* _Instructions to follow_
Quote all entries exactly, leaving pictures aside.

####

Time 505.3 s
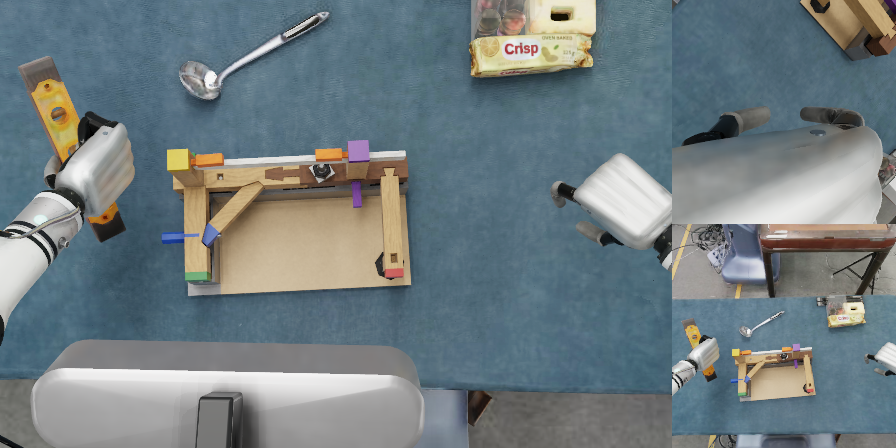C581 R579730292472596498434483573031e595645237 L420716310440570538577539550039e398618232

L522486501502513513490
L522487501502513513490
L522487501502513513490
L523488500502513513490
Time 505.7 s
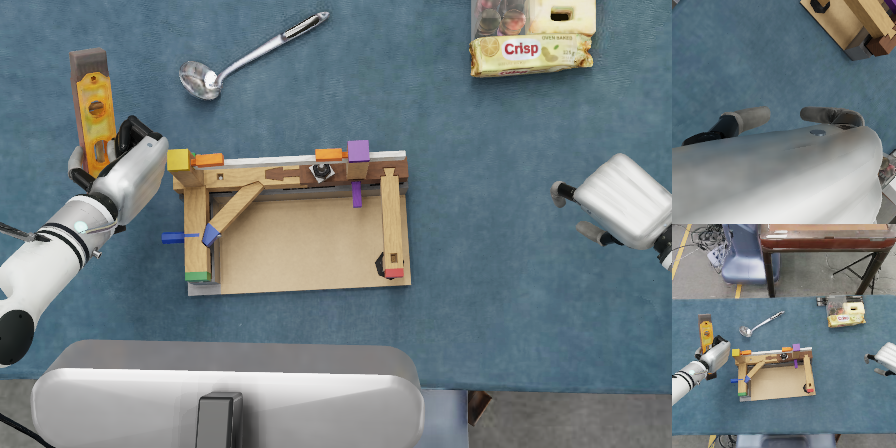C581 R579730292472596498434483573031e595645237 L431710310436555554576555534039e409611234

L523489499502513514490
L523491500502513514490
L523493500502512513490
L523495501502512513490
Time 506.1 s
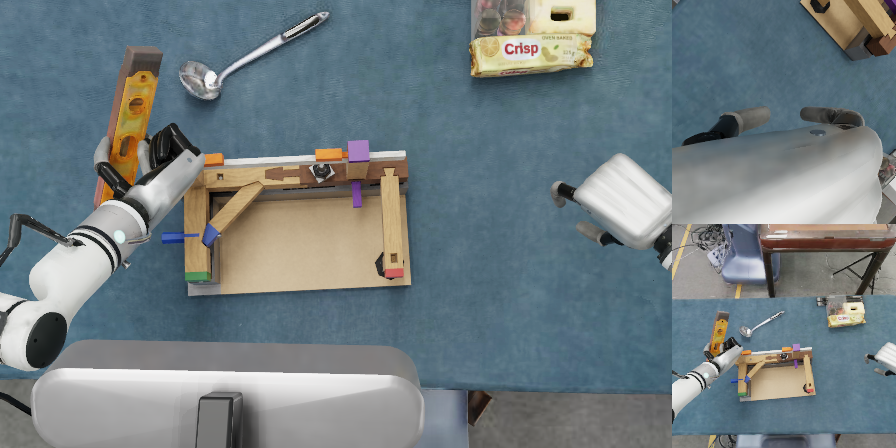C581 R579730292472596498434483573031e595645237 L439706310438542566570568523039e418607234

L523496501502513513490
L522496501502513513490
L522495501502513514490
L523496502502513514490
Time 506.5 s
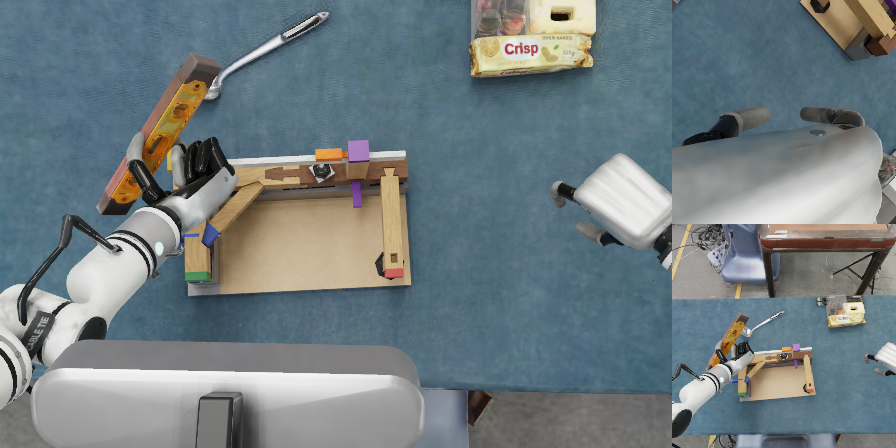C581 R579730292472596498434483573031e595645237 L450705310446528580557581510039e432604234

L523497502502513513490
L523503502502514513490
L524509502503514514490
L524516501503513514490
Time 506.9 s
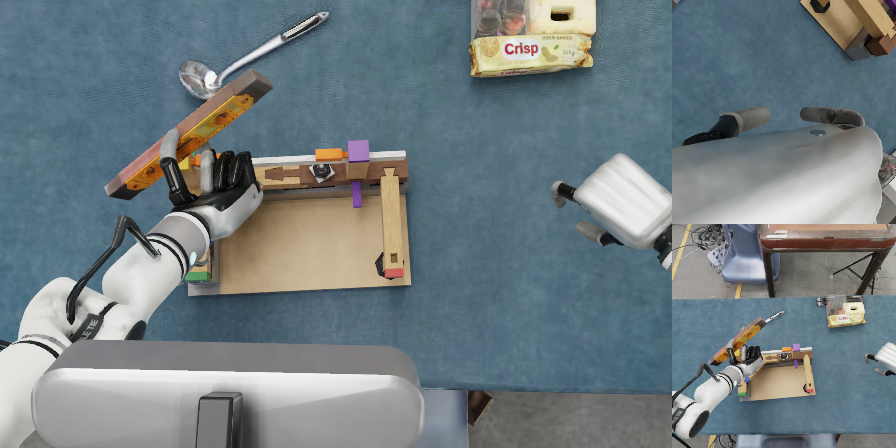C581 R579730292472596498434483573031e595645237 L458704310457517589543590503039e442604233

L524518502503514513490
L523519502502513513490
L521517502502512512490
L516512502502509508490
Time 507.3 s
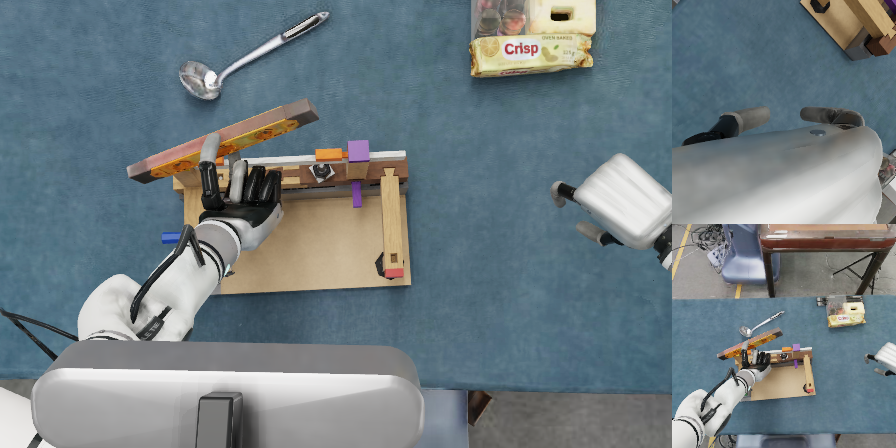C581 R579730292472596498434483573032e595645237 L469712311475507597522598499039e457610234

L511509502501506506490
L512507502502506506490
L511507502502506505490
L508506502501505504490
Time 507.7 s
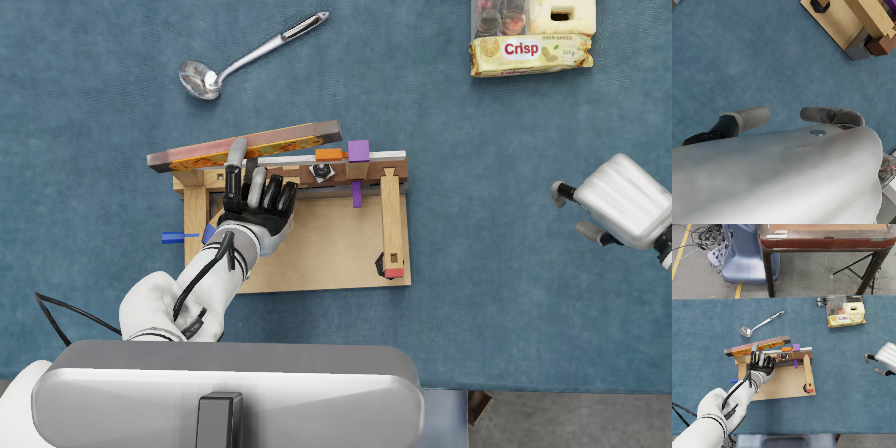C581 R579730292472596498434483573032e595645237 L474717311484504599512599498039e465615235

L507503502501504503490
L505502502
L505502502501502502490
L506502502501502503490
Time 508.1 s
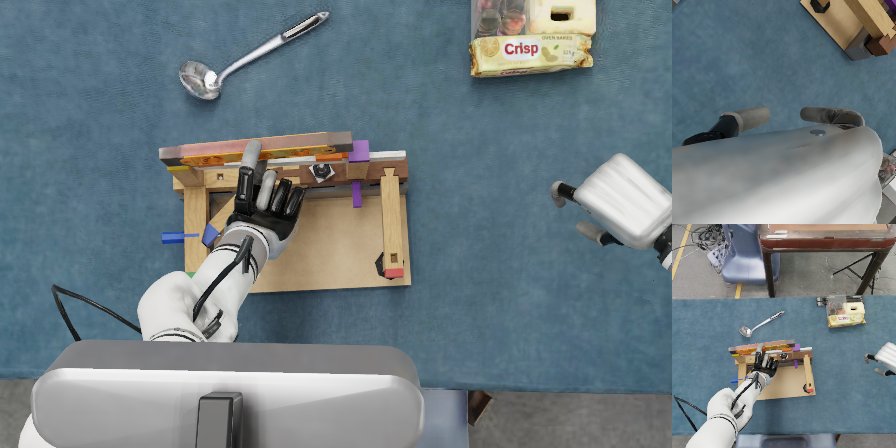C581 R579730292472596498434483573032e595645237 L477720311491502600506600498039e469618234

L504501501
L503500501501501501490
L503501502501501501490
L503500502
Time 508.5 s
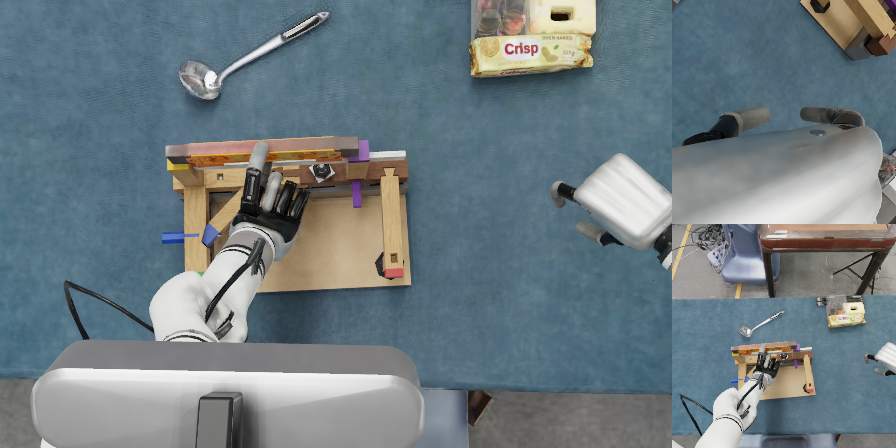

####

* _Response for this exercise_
Time 505.3 s
C581 R579730292472596498434483573031e595645237 L420716310440570538577539550039e398618232

L522486501502513513490
L522487501502513513490
L522487501502513513490
L523488500502513513490
Time 505.7 s
C581 R579730292472596498434483573031e595645237 L431710310436555554576555534039e409611234

L523489499502513514490
L523491500502513514490
L523493500502512513490
L523495501502512513490
Time 506.1 s
C581 R579730292472596498434483573031e595645237 L439706310438542566570568523039e418607234

L523496501502513513490
L522496501502513513490
L522495501502513514490
L523496502502513514490
Time 506.5 s
C581 R579730292472596498434483573031e595645237 L450705310446528580557581510039e432604234

L523497502502513513490
L523503502502514513490
L524509502503514514490
L524516501503513514490
Time 506.9 s
C581 R579730292472596498434483573031e595645237 L458704310457517589543590503039e442604233

L524518502503514513490
L523519502502513513490
L521517502502512512490
L516512502502509508490
Time 507.3 s
C581 R579730292472596498434483573032e595645237 L469712311475507597522598499039e457610234

L511509502501506506490
L512507502502506506490
L511507502502506505490
L508506502501505504490
Time 507.7 s
C581 R579730292472596498434483573032e595645237 L474717311484504599512599498039e465615235

L507503502501504503490
L505502502
L505502502501502502490
L506502502501502503490
Time 508.1 s
C581 R579730292472596498434483573032e595645237 L477720311491502600506600498039e469618234

L504501501
L503500501501501501490
L503501502501501501490
L503500502
Time 508.5 s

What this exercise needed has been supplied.